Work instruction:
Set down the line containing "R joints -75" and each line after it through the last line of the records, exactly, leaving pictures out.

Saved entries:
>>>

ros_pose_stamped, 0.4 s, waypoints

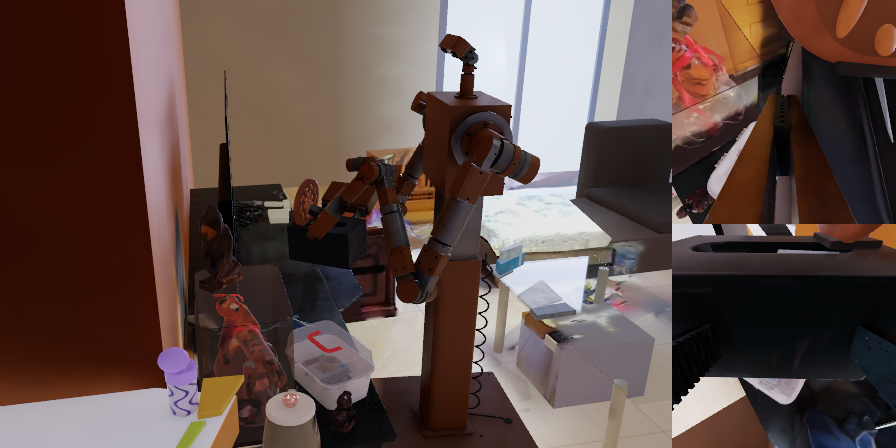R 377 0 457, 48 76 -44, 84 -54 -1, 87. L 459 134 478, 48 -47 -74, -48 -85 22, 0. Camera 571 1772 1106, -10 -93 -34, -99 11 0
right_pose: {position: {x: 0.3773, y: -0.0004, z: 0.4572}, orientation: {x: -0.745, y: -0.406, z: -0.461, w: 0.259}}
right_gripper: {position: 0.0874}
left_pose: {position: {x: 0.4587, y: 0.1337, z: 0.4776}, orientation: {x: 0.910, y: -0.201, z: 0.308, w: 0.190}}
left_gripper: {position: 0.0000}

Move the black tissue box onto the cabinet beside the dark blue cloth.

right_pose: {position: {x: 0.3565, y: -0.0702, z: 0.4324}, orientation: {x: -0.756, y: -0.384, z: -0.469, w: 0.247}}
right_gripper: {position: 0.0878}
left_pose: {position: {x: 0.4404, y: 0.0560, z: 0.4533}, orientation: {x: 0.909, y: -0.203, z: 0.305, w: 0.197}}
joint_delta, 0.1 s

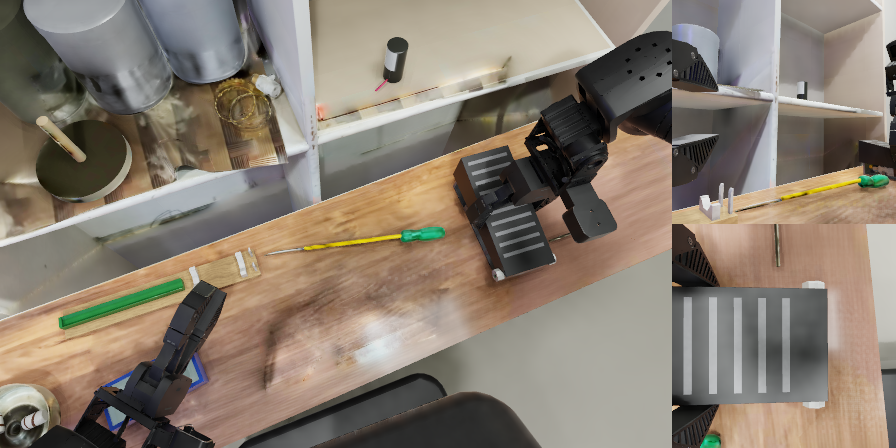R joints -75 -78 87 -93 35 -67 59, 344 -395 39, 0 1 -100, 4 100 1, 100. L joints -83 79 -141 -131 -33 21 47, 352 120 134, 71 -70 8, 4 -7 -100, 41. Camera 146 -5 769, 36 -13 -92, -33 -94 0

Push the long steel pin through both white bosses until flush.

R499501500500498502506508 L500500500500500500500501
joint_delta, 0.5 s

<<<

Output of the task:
R joints -75 -78 87 -93 35 -67 59, 344 -395 39, 0 1 -100, 4 100 1, 100. L joints -83 79 -141 -131 -33 21 47, 352 120 134, 71 -70 8, 4 -7 -100, 41. Camera 146 -5 769, 36 -13 -92, -33 -94 0

Push the long steel pin through both white bosses until flush.

R499501500500498502506508 L500500500500500500500501
joint_delta, 0.5 s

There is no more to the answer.